However, caches can account for a significant proportion of the power consumption of a data processing apparatus. For example, a level one (L1) cache may account for about fifty percent of a processor's power and the cache tag look up of such an L1 cache could account for around forty percent of the power consumption of the cache itself. For set-associative caches, which comprise a plurality of cache arrays, as the number of cache arrays increases, the cache tag look-up power consumption increases. In fact, the cache tag look-up for an L1 cache can account for around twenty percent of a processor's total power consumption.
There are a number of known schemes to ameliorate the effects of the large power consumption of caches in data processing systems. One such known system is to use, in addition to a standard cache, a loop cache to store loops of program instructions. The loop cache is typically located in an alternative access pathway to the L1 cache. Loop caches can be used to reduce the power consumption of instruction caches but not data caches.

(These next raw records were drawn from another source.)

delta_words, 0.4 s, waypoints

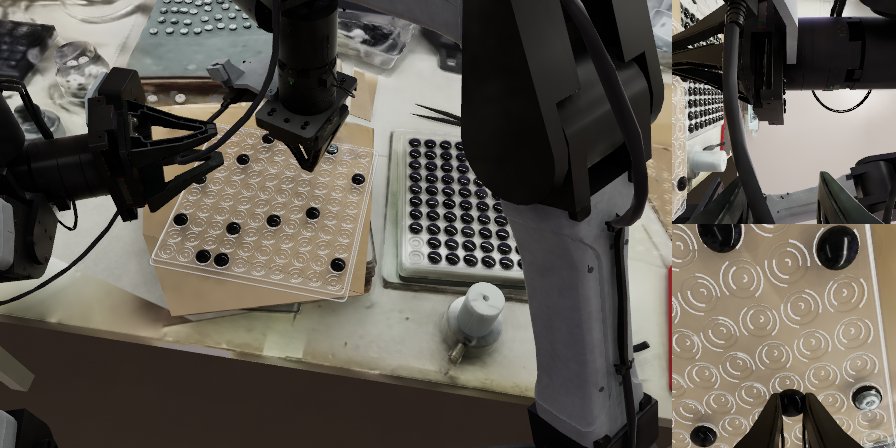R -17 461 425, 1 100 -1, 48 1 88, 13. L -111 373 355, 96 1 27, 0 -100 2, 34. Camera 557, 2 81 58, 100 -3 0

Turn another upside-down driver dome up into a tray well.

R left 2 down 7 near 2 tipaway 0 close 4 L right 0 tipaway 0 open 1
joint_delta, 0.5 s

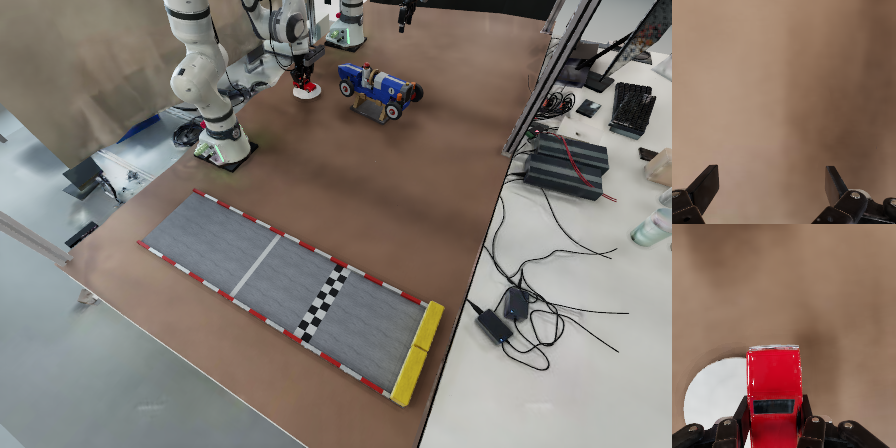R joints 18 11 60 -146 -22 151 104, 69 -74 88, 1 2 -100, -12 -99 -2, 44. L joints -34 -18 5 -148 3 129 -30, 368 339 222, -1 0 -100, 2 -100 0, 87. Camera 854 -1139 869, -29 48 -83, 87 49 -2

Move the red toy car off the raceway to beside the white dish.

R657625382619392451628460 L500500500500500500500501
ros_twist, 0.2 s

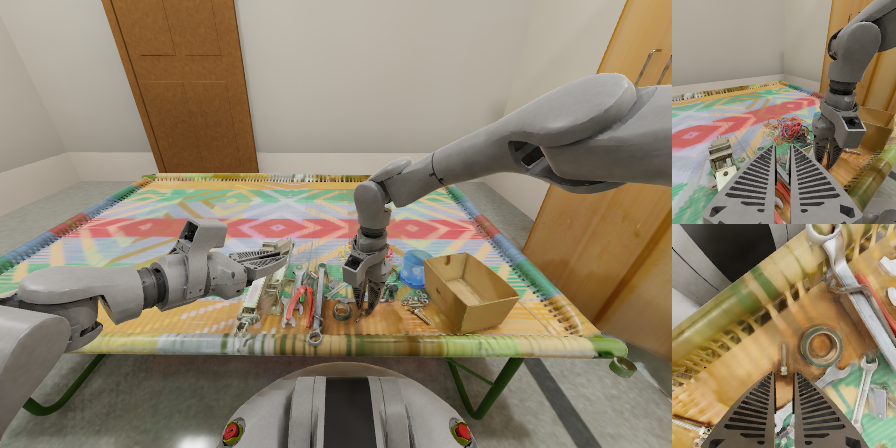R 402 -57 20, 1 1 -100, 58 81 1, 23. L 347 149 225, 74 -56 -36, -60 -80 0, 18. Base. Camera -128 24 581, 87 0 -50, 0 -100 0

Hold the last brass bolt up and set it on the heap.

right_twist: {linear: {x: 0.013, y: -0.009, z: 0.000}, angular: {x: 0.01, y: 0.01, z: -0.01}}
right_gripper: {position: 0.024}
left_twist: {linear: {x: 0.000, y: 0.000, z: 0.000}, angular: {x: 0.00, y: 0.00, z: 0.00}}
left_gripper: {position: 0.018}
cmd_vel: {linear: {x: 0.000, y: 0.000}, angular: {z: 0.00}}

Loop caches can reduce L1 instruction cache power consumption by around forty percent so that overall the processor power consumption is reduced by around twenty percent.
Other known systems comprise filter caches, which can be used to reduce cache power consumption for both data caches and instruction caches. Filter caches are typically implemented as small level zero (L0) caches between the processor and the L1 cache. The fact that the filter cache is used at L0 of the cache hierarchy means that they can adversely impact the processor's performance due to high filter cache miss rates.
However, filter caches can still reduce overall processor power consumption.
In order to make data processing systems more efficient it is desirable to further reduce the power consumption of cache memory systems.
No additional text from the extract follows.